By Lei Yu, Nankai University, China, leiyu@nankai.edu.cn | Vincent Y. F. Tan, National University of Singapore, Singapore, vtan@nus.edu.sg
Common information is ubiquitous in information theory and related areas such as theoretical computer science and discrete probability. However, because there are multiple notions of common information, a unified understanding of the deep interconnections between them is lacking. This monograph seeks to fill this gap by leveraging a small set of mathematical techniques that are applicable across seemingly disparate problems.
In Part I, we review the operational tasks and properties associated with Wyner’s and Gács–Körner–Witsenhausen’s (GKW’s) common information. In Part II, we discuss extensions of the former from the perspective of distributed source simulation. This includes the Rényi common information which forms a bridge between Wyner’s common information and the exact common information. Via a surprising equivalence between the Rényi common information of order ∞ and the exact common information, we demonstrate the existence of a joint source in which the exact common information strictly exceeds Wyner’s common information. Other closely related topics discussed in Part II include the channel synthesis problem and the connection of Wyner’s and exact common information to the nonnegative rank of matrices.

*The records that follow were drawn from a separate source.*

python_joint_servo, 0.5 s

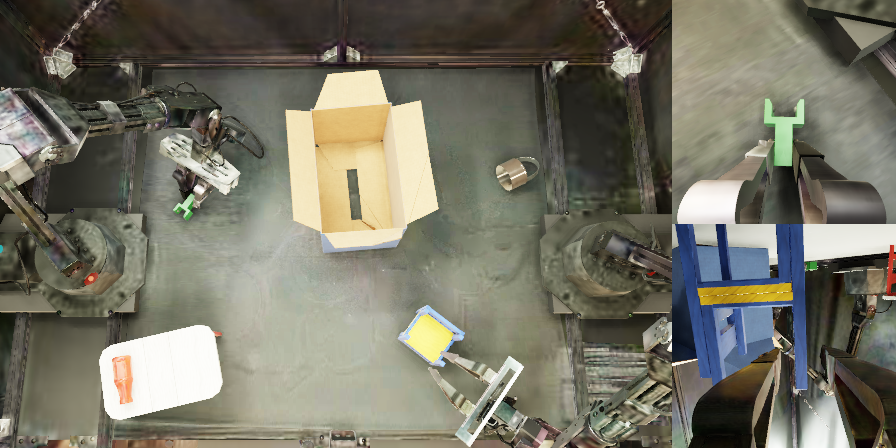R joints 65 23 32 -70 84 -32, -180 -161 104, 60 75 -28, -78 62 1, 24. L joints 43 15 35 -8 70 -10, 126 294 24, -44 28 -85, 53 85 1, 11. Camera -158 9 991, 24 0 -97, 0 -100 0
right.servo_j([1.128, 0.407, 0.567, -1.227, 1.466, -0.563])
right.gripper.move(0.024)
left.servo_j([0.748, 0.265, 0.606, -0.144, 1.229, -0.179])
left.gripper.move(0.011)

In Part III, recognizing that GKW’s common information is zero for most non-degenerate sources, we examine it with a more refined lens via the Non-Interactive Correlation Distillation (NICD) problem in which we quantify the agreement probability of extracted bits from a bivariate source. We extend this to the noise stability problem which includes as special cases the k-user NICD and q-stability problems. This allows us to seamlessly transition to discussing their connections to various conjectures in information theory and discrete probability, such as the Courtade–Kumar, Li– Médard and Mossell–O’Donnell conjectures. Finally, we consider functional inequalities (e.g., the hypercontractivity and Brascamp–Lieb inequalities), which constitute a further generalization of the noise stability problem in which the Boolean functions therein are replaced by nonnnegative functions. We demonstrate that the key ideas behind the proofs in Part III can be presented in a pedagogically coherent manner and unified via information-theoretic and Fourier-analytic methods.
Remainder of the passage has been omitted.